За двадцать минут до начала они вошли в театр и окунулись в атмосферу хорошо отрепетированного обмана. Их окутала мягкая желтизна лукаво подобранных светильников (оттого и нет в театре некрасивых зрителей!), наполнил среднеарифметический аромат подвального реквизита, паркетной мастики и лепнины главного зала, накрыл полумрак великих теней, обитающих под сводами, заинтриговали по-египетски загадочные лица служителей — одним словом, захватила обстановка культурного водопоя, на который собрались все звери городских джунглей. Она была в длинном черном платье, не скрывающем ее положения, с накидкой на голых плечах, с исходящим от нее ореолом будущей мадонны. Рядом с ней, трогательной, почти святой (что может быть возвышеннее красивой беременной женщины? только еще более красивая беременная женщина!) он выглядел, как безликий телохранитель из очень частного охранного предприятия. На нее обращали обильное внимание, и ей это нравилось до такой степени, что она вдруг пожалела о своем выборе.
Заняли места в ложе, почти как в кино. Она впереди, он позади нее, спрятав лицо в тени. Она гордо и с удовольствием водила головой по сторонам, зная, что ее разглядывают.

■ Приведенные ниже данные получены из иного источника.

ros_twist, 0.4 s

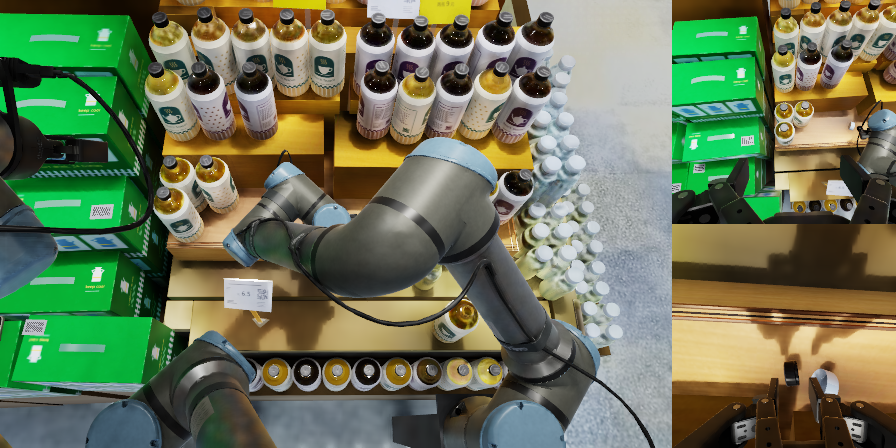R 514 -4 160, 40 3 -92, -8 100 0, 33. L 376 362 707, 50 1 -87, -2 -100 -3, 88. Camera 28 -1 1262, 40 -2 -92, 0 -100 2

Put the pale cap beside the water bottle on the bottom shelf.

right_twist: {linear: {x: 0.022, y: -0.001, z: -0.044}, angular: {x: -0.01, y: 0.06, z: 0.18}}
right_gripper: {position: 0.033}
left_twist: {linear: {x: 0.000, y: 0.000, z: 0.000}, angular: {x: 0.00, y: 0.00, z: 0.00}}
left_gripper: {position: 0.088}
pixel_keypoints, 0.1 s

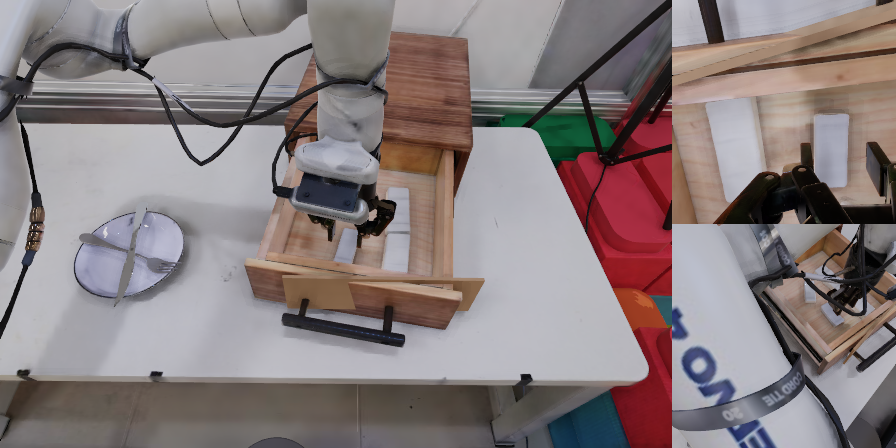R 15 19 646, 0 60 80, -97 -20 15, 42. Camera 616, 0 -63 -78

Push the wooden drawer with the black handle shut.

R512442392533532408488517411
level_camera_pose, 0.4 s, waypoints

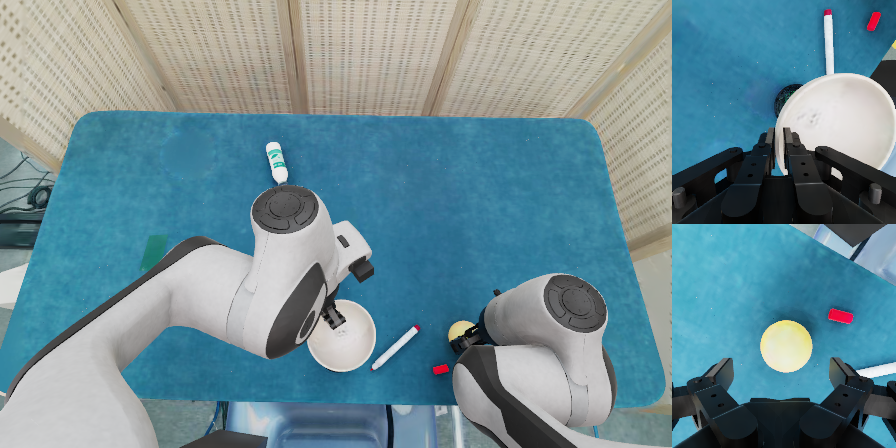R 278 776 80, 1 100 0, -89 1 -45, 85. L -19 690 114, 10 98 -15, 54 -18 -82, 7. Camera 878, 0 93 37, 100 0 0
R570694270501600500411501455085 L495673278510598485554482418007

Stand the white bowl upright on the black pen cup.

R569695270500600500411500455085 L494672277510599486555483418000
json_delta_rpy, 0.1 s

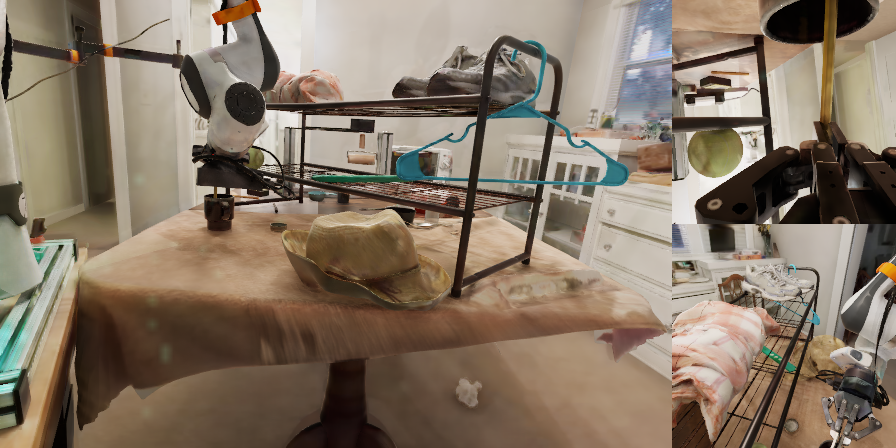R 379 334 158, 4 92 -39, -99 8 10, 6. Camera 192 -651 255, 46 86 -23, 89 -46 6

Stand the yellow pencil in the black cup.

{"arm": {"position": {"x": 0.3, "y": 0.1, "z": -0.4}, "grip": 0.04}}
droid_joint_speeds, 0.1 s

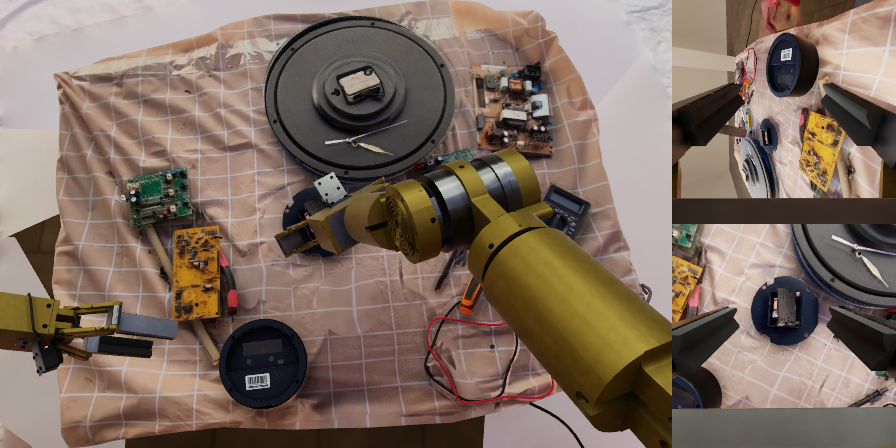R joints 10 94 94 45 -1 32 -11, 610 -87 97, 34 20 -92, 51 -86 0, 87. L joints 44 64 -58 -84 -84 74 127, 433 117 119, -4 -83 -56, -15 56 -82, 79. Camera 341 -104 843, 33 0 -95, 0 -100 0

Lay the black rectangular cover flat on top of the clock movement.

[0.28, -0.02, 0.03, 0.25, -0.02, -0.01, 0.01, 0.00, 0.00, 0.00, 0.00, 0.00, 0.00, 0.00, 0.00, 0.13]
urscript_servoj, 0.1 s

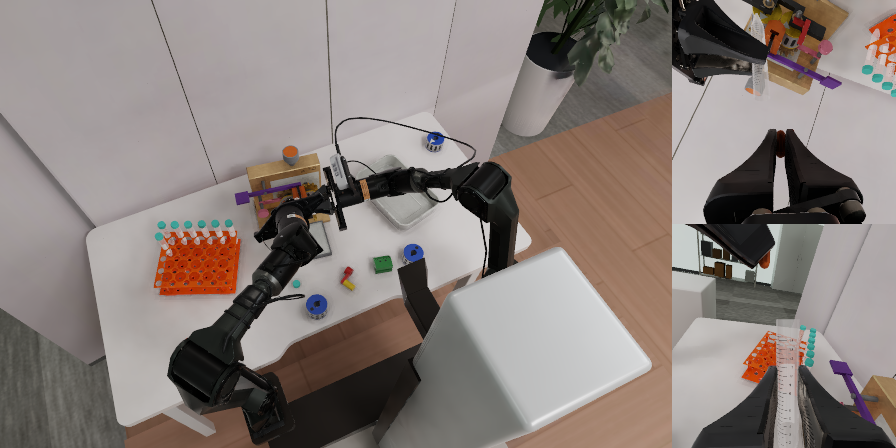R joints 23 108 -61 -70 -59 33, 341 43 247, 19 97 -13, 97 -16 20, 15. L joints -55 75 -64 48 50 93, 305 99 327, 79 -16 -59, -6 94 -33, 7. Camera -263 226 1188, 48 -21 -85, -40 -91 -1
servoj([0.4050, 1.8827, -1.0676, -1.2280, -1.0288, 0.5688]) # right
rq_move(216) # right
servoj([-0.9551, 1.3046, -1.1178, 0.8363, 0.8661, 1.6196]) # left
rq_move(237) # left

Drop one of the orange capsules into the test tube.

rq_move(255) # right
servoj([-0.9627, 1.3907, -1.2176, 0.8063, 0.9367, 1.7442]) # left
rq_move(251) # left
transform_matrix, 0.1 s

Потух свет, грянули увертюру. Он смотрел на сцену и честно пытался понять, что к чему. Прежде он только раз имел случай приобщиться к публичному искусству, и оно ему не понравилось. Как он туда попал — дело темное и неинтересное, но визит оставил в нем прочное впечатление чужого праздника. Помнится, дирижер там беспорядочно размахивал руками, будто отгонял чертей, налетевших на корявые звуки, как мухи на вторую свежесть. Музыканты раскачивались, дергались, выдували и выпиливали каждый свое, и звуки, смешиваясь в большой гудящий шар, как пьяные шарахались об стены, потешаясь над неисправимо трезвыми лицами слушателей. Возможно ему не повезло, и он столкнулся с современной музыкой. Но в этот раз все было по-другому, он был с ней, и всякая музыка была ему хороша. Настолько, что когда зажгли свет к антракту, он улыбнулся ей и сказал:
«Хорошая опера!»
«Правда? — обрадовалась она, беря его под руку. — Тебе действительно понравилось?»
«Да» — подтвердил он, и они пошли прогуливаться просто потому, что им стало хорошо. Обвив и тесно прижавшись к его руке, она несла себя на виду у всех, и как всякая женщина в ее положении с подчеркнутой гордостью указывала своим округлившимся животом на плод ее терпеливых усилий — любящего отца своего будущего ребенка.
И тут случилась неприятность: ее вдруг окликнули, она застыла, а затем резко обернулась. В двух шагах от себя она увидела того, другого. Другой смотрел на нее и улыбался, как сытый кот. Радость на ее лице сменилась красными пятнами. Она испуганно взглянула на своего спутника, затем оставила его руку и качнулась навстречу тому, другому. Потом опомнилась, попятилась, нащупала руку спутника и осталась так стоять, не сводя взгляд с нежданного прошлого.
«Давно не виделись, хорошо выглядишь!» — сказал другой, не обращая внимания на ее спутника. Сказал вроде бы доброжелательно, но была в его тоне едкая двусмысленность.
Он почувствовал, как ее пальцы вцепились в его руку, и успокоительно накрыл их своей ладонью. Так они стояли, молча глядя друг на друга, пока другой не сказал:
«Ну что же, рад за тебя!» — и они разошлись.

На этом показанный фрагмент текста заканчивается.